In a Hurry to Get Things Down

Despite indicators across other parts of the economy that are cooling, including housing, consumer sentiment, and manufacturing activity (to name a few), the labor market continues to churn out signals of strength. But in this environment, that may not be a good thing considering the Federal Reserve’s dual mandate of achieving two things: maximum employment and stable prices.

With labor market data signaling that the first part of their mandate is in good shape, with a decent amount of room to cool before it becomes worrisome, the stronger the jobs market, the higher the expectation for Fed tightening. Right now, the Fed is in a hurry to cool prices, so in this case, good news for the labor market is bad news for rate hikes.

But, the labor market is one of the last shoes to drop in a period of economic weakness, and it begs the question: how long is the lag and what does the data suggest in terms of when we might expect the labor market to slow down (and in turn, the Fed to slow down)?

Take This Job and Love It

In order to answer that question, we need to identify a leading indicator of weakness in labor, which we’ve uncovered through a survey conducted by the Conference Board. The consumer confidence survey includes questions about the labor market and gauges whether consumers feel that jobs are plentiful, not so plentiful, or hard to get. When looking at how consumers are feeling about how plentiful jobs are, the data series has a curiously strong foreshadowing relationship with recessions. None of this is an exact science, but what we found was that the peak in “plentiful” has led the peak in employment by an average of nine months.

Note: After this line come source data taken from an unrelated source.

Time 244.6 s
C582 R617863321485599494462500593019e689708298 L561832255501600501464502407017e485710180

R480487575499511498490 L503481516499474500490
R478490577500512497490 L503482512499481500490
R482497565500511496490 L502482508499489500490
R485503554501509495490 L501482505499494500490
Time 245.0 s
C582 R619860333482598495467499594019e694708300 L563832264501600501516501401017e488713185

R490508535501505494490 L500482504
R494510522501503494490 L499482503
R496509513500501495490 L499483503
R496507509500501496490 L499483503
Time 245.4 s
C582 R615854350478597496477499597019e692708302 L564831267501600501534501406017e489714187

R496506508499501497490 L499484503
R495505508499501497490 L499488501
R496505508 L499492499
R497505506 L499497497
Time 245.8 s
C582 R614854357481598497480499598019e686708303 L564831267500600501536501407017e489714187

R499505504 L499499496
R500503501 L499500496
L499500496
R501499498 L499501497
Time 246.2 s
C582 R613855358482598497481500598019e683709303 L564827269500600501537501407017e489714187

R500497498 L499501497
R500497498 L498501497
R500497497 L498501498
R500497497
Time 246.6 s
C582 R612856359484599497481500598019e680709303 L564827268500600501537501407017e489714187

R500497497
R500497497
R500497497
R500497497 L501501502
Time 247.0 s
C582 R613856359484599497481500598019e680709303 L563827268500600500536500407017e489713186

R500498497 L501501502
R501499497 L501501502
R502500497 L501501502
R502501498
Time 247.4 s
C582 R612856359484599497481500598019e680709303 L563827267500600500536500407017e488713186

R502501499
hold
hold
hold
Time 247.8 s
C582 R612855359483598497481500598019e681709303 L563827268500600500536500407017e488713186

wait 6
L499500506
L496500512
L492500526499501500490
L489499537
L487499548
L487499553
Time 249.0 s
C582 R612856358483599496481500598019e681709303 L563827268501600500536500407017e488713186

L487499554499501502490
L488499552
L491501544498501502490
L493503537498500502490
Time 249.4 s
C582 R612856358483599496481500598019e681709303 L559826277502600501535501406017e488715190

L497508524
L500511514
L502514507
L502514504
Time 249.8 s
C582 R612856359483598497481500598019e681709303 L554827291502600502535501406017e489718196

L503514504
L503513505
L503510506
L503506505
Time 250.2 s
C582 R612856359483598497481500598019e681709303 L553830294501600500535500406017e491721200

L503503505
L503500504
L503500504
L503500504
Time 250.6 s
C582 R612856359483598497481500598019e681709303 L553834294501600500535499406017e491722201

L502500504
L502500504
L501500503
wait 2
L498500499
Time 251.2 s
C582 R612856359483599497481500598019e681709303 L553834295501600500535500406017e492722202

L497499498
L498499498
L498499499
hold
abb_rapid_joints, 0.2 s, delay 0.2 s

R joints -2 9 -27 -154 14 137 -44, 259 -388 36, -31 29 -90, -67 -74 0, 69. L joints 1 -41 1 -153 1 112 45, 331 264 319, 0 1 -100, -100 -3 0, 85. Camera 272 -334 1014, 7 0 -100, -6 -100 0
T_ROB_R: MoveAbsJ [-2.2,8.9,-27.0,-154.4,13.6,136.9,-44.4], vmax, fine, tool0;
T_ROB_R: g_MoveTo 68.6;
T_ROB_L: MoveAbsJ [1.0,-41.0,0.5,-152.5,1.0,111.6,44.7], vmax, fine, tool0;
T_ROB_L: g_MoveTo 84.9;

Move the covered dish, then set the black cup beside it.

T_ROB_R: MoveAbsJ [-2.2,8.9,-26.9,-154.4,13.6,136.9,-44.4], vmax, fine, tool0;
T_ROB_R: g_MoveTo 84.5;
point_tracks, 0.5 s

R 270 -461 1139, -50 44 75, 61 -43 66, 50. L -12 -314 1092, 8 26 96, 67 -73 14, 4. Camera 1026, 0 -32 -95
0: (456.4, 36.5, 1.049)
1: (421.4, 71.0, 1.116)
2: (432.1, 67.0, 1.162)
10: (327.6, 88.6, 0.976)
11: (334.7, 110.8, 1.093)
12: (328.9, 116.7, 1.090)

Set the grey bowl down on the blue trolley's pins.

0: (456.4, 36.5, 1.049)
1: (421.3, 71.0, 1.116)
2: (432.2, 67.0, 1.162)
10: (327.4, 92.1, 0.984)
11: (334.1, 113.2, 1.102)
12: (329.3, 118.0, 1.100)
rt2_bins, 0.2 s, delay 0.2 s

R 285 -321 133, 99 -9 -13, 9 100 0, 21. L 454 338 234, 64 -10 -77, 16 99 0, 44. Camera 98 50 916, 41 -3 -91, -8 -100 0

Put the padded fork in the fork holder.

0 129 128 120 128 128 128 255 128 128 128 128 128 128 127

With the apparent peak in how consumers felt about jobs being plentiful appearing to have happened in March of this year, history would suggest that a peak in employment could occur late 2022 or early 2023. In other words, if this relationship holds, we’ll keep adding jobs for another few months, but then can expect the chance of job losses to increase after that.

This all happens in a sequence, however. I would expect the first indication of cooling to show up in the job openings data. We expected to see a slow down in July’s data, but instead things heated up. Needless to say, the sequence hasn’t started yet.

As we can see from the charts, when the labor market turns, it tends to turn sharply. There’s still no guarantee that these relationships will hold, nor that we’ll see the recession many are predicting. There is, however, a decidedly strong relationship between the labor market and the Fed. The sooner the labor market cools, the sooner we can expect the Fed to retract its tightening claws.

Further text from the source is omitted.